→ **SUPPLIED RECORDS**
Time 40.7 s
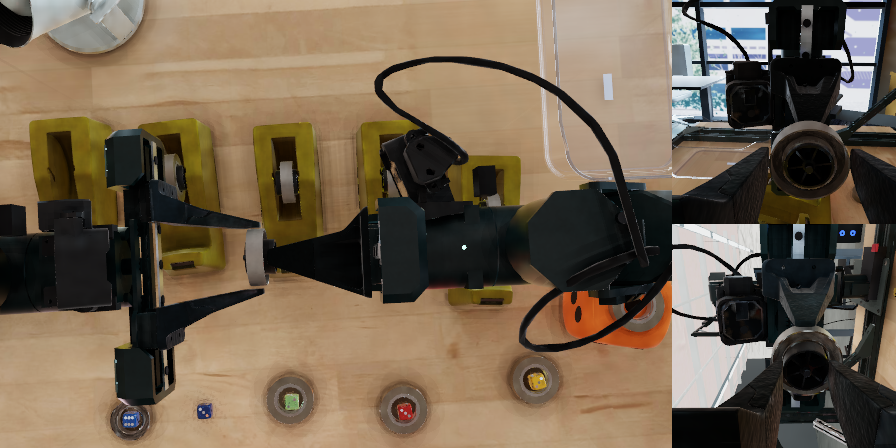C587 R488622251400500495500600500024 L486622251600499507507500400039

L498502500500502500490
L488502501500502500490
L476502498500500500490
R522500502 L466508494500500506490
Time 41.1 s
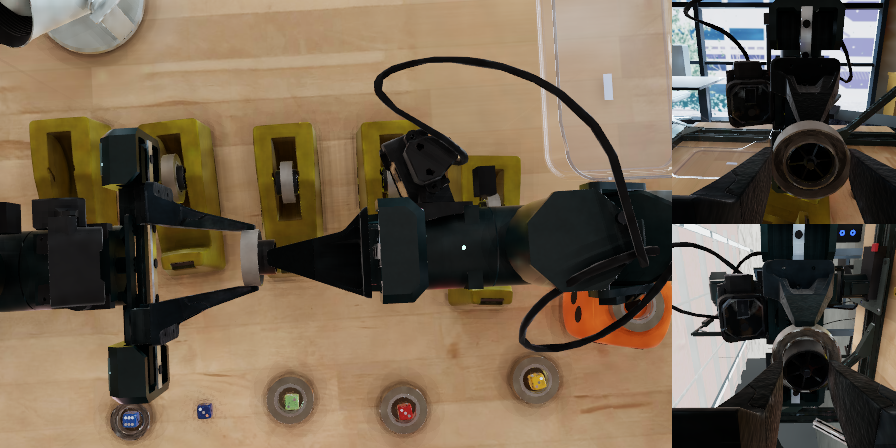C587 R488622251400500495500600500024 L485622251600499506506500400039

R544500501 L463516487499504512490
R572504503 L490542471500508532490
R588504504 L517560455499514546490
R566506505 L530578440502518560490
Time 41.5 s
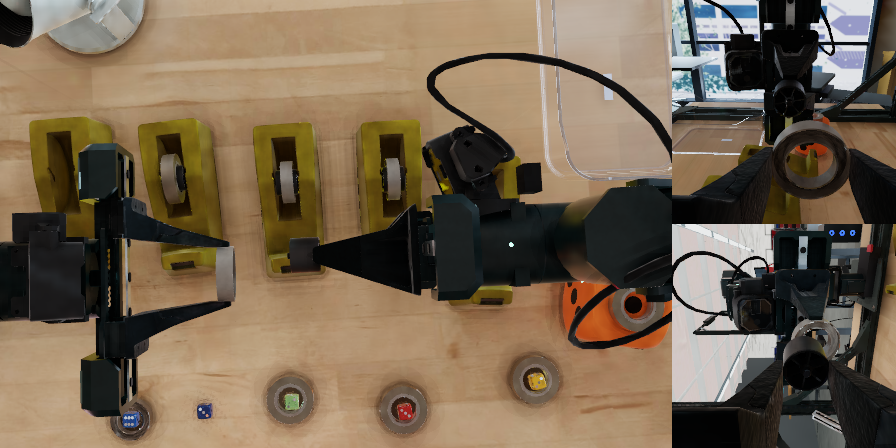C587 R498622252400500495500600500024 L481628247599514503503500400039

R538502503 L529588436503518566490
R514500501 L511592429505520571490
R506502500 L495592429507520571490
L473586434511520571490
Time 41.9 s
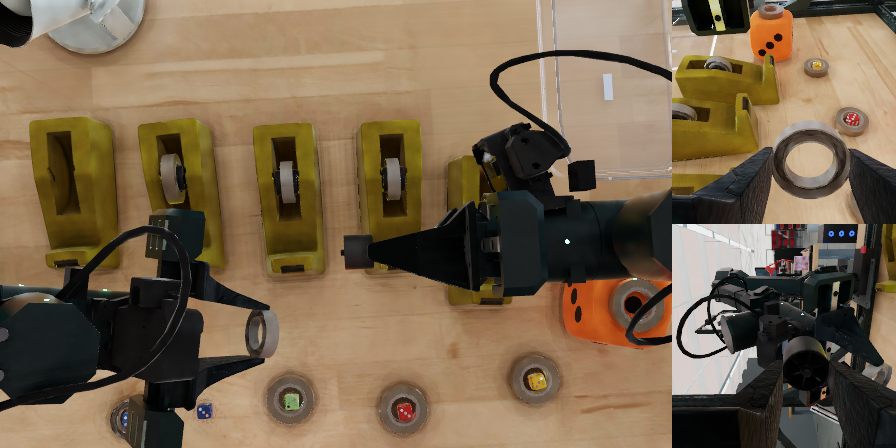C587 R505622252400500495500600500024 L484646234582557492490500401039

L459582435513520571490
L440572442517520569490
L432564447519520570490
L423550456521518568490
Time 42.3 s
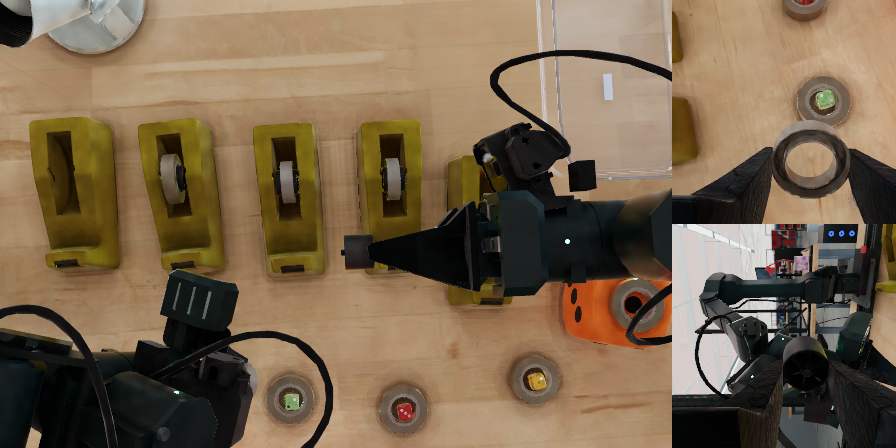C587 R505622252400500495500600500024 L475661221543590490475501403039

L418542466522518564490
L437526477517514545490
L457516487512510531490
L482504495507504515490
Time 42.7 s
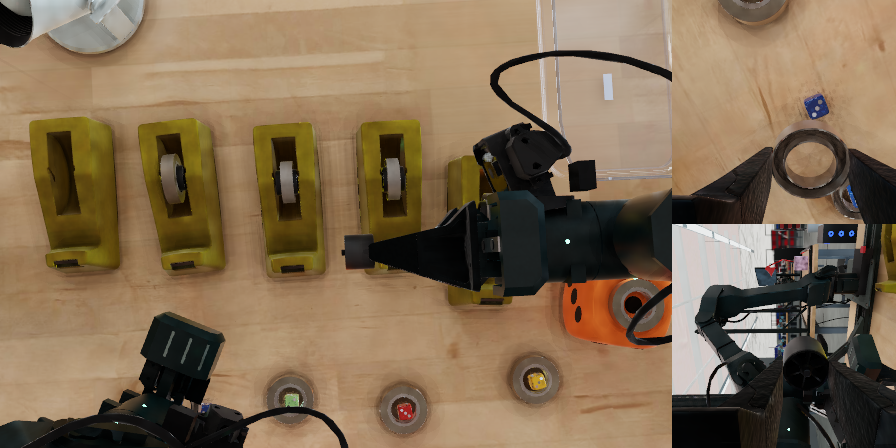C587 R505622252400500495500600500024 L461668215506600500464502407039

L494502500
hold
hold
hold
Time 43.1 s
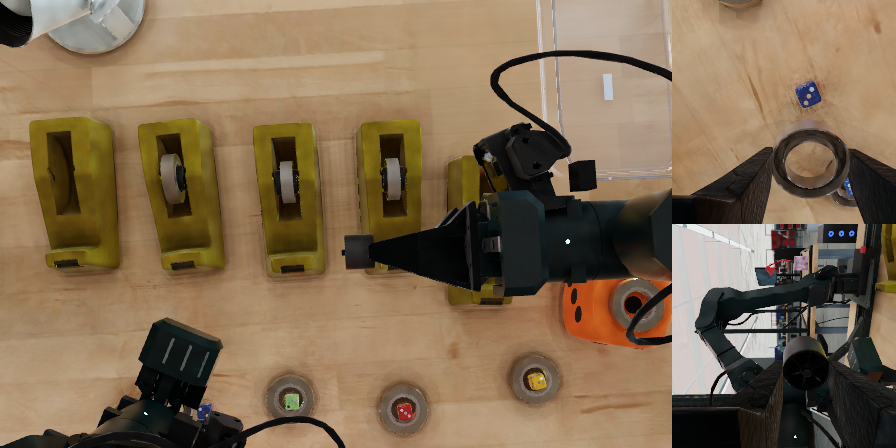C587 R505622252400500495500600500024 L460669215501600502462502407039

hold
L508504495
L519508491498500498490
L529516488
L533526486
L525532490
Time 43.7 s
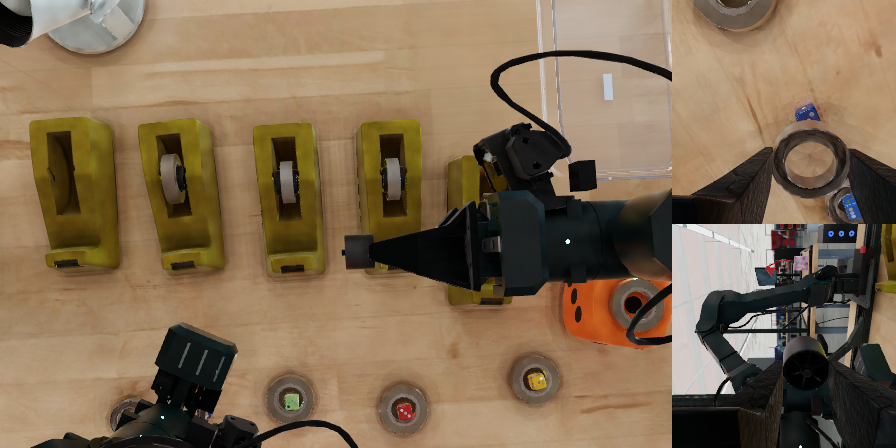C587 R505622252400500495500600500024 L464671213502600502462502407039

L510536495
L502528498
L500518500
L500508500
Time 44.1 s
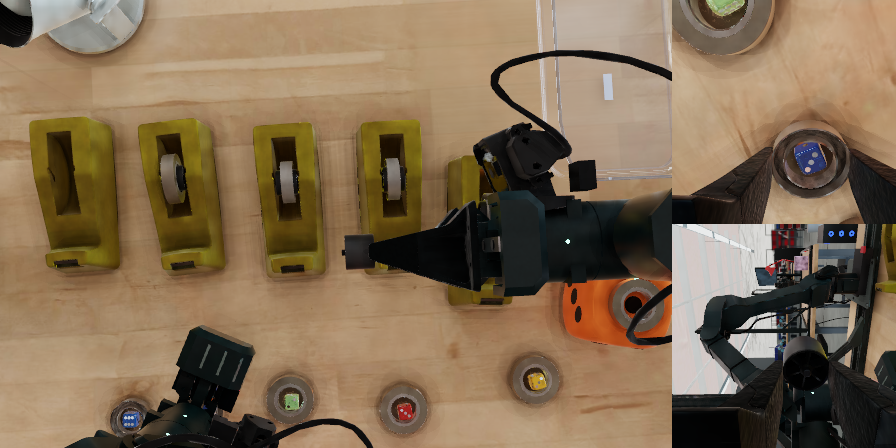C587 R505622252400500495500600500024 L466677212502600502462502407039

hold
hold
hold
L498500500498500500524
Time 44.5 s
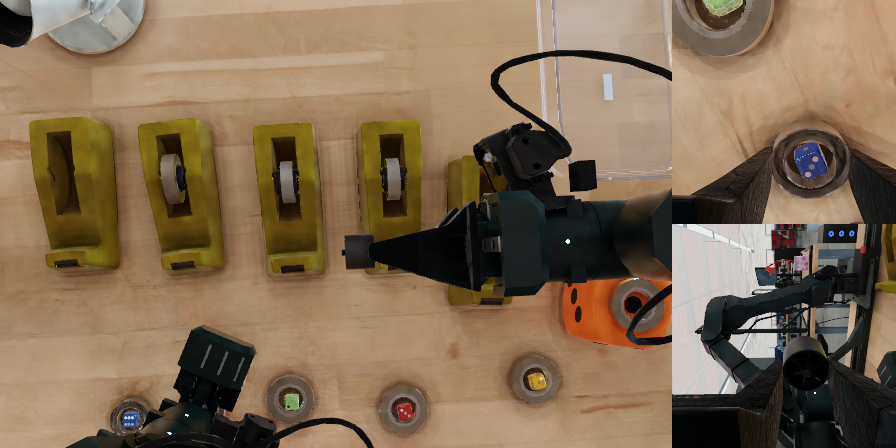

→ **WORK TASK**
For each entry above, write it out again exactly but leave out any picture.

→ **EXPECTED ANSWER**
Time 40.7 s
C587 R488622251400500495500600500024 L486622251600499507507500400039

L498502500500502500490
L488502501500502500490
L476502498500500500490
R522500502 L466508494500500506490
Time 41.1 s
C587 R488622251400500495500600500024 L485622251600499506506500400039

R544500501 L463516487499504512490
R572504503 L490542471500508532490
R588504504 L517560455499514546490
R566506505 L530578440502518560490
Time 41.5 s
C587 R498622252400500495500600500024 L481628247599514503503500400039

R538502503 L529588436503518566490
R514500501 L511592429505520571490
R506502500 L495592429507520571490
L473586434511520571490
Time 41.9 s
C587 R505622252400500495500600500024 L484646234582557492490500401039

L459582435513520571490
L440572442517520569490
L432564447519520570490
L423550456521518568490
Time 42.3 s
C587 R505622252400500495500600500024 L475661221543590490475501403039

L418542466522518564490
L437526477517514545490
L457516487512510531490
L482504495507504515490
Time 42.7 s
C587 R505622252400500495500600500024 L461668215506600500464502407039

L494502500
hold
hold
hold
Time 43.1 s
C587 R505622252400500495500600500024 L460669215501600502462502407039

hold
L508504495
L519508491498500498490
L529516488
L533526486
L525532490
Time 43.7 s
C587 R505622252400500495500600500024 L464671213502600502462502407039

L510536495
L502528498
L500518500
L500508500
Time 44.1 s
C587 R505622252400500495500600500024 L466677212502600502462502407039

hold
hold
hold
L498500500498500500524
Time 44.5 s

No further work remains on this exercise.